Program 9.6 HoH Chapter 9 Multiple Splits.sas

data _null_;

 dcl hash HoH(ordered:"A");   

 HoH.defineKey("hashTable");

 HoH.defineData("hashTable","H","ITER","CalcAndOutput");

 HoH.defineDone();

 dcl hiter HoH_Iter("HoH");

 dcl hash h();

 dcl hiter iter;

 /* define the lookup hash object tables */

 do while(lr=0);   

    set template.chapter9lookuptables

        template.chapter9splits(in = CalcAndOutput)

    end=lr;

    by hashTable;

    if first.hashTable then   

    do;  /* create the hash object instance */

       if datasetTag ne ' ' then h = _new_ hash(dataset:datasetTag

                                               ,multidata:"Y");

       else h = _new_ hash(multidata:"Y");

    end; /* create the hash object instance */

    if Is_A_key then h.DefineKey(Column);   

    h.DefineData(Column);   

    if last.hashTable then   

    do;  /* close the definition and add it to our HoH hash table */

       h.defineDone();

       HoH.add();

    end; /* close the definition and add it to our HoH hash table */

 end;

 /* create non-scalar fields for the needed lookup tables */

 HoH.find(key:"GAMES");   

 dcl hash games;

 games = h;

 HoH.find(key:"PLAYERS");

 dcl hash players;

 players = h;

 HoH.find(key:"TEAMS");

 dcl hash teams;

 teams = h;

 

 if 0 then set dw.players

               dw.teams

               dw.games;

 format PAs AtBats Hits comma6. BA OBP SLG OPS 5.3;

 

 lr = 0;

 do until(lr);   

    set dw.AtBats(rename=(batter_id=player_id)) end = lr;

    call missing(Team_SK,Last_Name,First_Name,Team_Name,Date,Month,DayOfWeek);

    games.find();

    players_rc = players.find();

    do while(players_rc = 0);

       if (Start_Date le Date le End_Date) then leave;

       players_rc = players.find_next();

    end;

    if players_rc ne 0 then call missing(Team_SK,First_Name,Last_Name);

    teams.find();

    do while (HoH_Iter.next() = 0);   

       if not calcAndOutput then continue;

       call missing(PAs,AtBats,Hits,_Bases,_Reached_Base);

       rc = h.find();

       PAs           + 1;

       AtBats        + Is_An_AB;

       Hits          + Is_A_Hit;

       _Bases        + Bases;

       _Reached_Base + Is_An_OnBase;

       BA = divide(Hits,AtBats);

       OBP = divide(_Reached_Base,PAs);

       SLG = divide(_Bases,AtBats);

       OPS = sum(OBP,SLG);

       h.replace();

    end;

 end;

 do while (HoH_Iter.next() = 0);   

    if not calcAndOutput  then continue;

    h.output(dataset:hashTable||"(drop=_:)");

 end;

 stop;

run;

   As in our previous example, define our Hash of Hashes table. The key for our hash table is the name of our hash table. We have two different uses of the hash object instances added to this hash table: used as a lookup table vs. as a table to contain our split calculations. We include the column calcAndOutput in the data portion to distinguish between these.
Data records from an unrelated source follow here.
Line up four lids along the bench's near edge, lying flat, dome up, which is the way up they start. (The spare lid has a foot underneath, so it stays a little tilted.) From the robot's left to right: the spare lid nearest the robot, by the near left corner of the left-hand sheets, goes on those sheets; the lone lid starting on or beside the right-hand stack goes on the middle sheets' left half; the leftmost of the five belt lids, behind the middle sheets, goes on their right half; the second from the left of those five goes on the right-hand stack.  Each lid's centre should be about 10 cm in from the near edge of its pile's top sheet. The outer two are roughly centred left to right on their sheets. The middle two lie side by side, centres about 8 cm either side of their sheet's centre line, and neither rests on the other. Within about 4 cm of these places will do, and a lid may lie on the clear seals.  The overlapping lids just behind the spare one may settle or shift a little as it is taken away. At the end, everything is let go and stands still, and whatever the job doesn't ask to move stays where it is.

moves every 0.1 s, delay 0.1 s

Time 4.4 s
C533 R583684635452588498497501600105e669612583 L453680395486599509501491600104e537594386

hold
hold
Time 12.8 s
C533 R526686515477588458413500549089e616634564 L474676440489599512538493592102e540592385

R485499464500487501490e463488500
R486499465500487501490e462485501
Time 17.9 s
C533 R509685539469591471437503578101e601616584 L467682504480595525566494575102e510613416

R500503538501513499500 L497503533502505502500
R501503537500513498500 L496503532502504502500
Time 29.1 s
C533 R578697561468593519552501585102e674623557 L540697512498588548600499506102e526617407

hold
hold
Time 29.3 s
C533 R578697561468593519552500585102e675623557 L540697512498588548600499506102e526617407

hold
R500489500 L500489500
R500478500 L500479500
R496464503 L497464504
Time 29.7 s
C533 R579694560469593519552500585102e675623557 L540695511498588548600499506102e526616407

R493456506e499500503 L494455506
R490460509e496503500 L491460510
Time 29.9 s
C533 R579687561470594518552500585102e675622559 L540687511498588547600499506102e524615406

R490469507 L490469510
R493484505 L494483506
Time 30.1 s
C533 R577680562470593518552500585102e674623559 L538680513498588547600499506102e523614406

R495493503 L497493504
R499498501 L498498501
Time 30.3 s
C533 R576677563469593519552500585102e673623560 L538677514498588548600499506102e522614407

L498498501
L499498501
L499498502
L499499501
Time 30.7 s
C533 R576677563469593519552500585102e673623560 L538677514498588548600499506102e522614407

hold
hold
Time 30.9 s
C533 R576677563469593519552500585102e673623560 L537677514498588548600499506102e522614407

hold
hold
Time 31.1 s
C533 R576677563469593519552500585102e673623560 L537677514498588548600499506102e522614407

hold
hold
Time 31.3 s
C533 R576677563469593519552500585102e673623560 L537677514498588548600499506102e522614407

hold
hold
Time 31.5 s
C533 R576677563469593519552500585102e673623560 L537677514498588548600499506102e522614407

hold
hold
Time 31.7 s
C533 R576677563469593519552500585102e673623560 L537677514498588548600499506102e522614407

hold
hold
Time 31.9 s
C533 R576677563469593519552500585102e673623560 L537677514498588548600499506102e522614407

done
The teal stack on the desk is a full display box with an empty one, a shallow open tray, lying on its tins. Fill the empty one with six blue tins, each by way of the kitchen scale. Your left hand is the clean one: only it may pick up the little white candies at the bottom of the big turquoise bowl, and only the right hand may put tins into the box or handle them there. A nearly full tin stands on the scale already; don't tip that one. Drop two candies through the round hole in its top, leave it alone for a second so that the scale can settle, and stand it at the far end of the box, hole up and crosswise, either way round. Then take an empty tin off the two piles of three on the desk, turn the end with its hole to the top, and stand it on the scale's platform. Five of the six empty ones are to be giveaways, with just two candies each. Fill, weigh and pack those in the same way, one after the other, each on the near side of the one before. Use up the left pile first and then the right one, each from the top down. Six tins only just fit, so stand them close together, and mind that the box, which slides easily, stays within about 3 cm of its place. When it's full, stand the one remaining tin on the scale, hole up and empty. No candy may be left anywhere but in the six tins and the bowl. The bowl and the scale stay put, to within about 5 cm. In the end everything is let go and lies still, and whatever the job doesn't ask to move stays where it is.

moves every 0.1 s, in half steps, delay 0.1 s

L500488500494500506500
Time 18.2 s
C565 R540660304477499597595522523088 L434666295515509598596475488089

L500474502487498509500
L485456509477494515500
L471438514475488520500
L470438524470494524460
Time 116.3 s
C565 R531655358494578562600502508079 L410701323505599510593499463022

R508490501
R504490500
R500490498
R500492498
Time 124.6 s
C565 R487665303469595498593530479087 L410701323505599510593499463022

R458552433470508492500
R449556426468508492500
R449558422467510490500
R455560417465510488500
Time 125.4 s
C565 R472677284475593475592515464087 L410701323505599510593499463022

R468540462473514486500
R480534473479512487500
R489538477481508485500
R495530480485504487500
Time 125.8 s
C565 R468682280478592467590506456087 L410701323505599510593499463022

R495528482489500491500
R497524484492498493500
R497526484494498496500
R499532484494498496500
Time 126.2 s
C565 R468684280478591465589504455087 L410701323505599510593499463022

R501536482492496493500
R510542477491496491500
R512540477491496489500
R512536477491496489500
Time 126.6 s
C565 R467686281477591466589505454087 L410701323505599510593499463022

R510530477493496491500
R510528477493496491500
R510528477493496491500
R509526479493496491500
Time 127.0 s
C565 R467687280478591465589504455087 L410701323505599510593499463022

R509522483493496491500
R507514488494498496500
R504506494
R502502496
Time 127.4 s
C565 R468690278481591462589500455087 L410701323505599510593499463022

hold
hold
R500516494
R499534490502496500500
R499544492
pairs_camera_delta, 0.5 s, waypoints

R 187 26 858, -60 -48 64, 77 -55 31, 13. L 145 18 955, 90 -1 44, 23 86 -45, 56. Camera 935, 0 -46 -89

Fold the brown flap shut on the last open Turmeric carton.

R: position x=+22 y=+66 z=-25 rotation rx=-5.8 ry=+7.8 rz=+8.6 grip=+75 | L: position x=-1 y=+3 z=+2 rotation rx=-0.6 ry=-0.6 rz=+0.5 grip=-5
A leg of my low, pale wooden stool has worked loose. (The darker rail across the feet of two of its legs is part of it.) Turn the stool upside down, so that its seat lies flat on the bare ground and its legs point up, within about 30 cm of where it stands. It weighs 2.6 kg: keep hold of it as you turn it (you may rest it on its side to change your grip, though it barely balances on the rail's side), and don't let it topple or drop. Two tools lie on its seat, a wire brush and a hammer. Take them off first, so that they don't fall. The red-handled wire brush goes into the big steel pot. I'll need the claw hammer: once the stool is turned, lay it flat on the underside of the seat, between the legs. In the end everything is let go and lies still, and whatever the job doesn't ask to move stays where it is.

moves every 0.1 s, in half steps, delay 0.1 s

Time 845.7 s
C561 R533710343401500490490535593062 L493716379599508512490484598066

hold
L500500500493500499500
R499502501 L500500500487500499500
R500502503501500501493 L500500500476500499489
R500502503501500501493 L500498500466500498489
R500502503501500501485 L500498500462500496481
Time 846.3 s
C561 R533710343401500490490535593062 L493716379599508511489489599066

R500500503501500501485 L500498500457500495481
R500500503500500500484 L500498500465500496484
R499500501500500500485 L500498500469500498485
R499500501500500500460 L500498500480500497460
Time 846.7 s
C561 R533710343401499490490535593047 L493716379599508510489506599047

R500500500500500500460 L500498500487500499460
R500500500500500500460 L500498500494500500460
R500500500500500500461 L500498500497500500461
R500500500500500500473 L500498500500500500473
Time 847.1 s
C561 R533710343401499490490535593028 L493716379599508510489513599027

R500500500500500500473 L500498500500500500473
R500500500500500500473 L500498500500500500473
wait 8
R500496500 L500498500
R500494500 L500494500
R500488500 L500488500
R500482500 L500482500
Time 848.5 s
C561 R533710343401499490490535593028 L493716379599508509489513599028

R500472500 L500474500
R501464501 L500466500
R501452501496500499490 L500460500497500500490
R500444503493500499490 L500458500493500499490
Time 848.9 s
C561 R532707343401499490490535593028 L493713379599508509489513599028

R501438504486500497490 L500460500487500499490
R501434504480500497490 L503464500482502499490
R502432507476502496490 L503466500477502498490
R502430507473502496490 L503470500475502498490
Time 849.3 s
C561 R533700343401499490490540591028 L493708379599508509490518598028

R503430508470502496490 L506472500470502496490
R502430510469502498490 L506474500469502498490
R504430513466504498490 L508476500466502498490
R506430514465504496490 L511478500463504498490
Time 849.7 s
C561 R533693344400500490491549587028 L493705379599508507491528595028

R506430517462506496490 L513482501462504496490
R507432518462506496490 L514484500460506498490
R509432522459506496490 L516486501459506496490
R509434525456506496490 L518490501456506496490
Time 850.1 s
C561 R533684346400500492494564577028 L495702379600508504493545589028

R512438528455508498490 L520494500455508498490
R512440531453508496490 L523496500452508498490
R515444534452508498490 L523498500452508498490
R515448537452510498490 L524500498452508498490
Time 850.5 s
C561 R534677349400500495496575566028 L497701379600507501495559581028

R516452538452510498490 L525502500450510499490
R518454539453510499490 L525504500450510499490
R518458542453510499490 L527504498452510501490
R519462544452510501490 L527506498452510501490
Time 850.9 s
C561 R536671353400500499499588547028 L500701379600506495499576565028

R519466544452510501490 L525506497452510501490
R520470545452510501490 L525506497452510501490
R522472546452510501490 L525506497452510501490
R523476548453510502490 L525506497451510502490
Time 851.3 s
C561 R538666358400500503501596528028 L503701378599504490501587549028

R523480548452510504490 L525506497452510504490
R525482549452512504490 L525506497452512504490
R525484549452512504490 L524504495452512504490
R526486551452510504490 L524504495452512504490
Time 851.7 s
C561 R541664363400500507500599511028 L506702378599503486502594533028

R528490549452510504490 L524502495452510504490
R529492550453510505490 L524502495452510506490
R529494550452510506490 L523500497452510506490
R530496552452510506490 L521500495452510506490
   Read the parameter files that define the hash tables to be created. An IN variable is used to provide the value for the calcAndOutput PDV host variable that is included in the data portion of our Hash of Hashes tables. That allows us to identify those items which contain instances that are to contain calculations and are used to create output data sets vs. those that create the needed lookup tables.

   Use the _NEW_ operator to create an instance of the hash object H and if the instance is a lookup table, load the data into it. Note that the MULTIDATA argument tag is set to allow multiples for the lookup tables. Eventually that should be parameterized so the setting can be specific to each lookup table. We need to allow for multiple items with the same key value since the PLAYERS lookup table is the Type 2 Slowly Changing Dimension table created in section 7.4, “Creating a Bizarro Ball Star Schema Data Warehouse.”

   If the current column is part of the key portion, define it as a key.

   Regardless, add the column to the data portion of the hash object. For now we are assuming that every column is added to the data portion of the hash object. Eventually this can be parameterized so that a column can be included in just the key portion, just the data portion, of both portions of the hash object.

   Finalize the creation of the hash table instance.

   In order to perform the table lookups (search-and-retrieve) needed, we need a non-scalar variable of type hash object for each lookup table. We use the FIND method to populate non-scalar variables whose values point to the instances of the lookup table hash objects for Games, Players, and Teams.

   Read the AtBats data in a loop and perform the table lookups (search-and-retrieve) for the needed fields from the Games, Players, and Teams lookup tables just as was done previously. The only change made here is that we have decided to use Player_ID as the key to the lookup table.

   Loop (enumerate) the hash object and, for every instance that is a hash that contains calculated splits, perform the calculations. Note that this looping eliminates the need for multiple assignments and LINK statements.

   Loop (enumerate) the hash object and for every instance that is a hash table that contains calculated splits use the OUTPUT method to create an output data set containing the results for this split.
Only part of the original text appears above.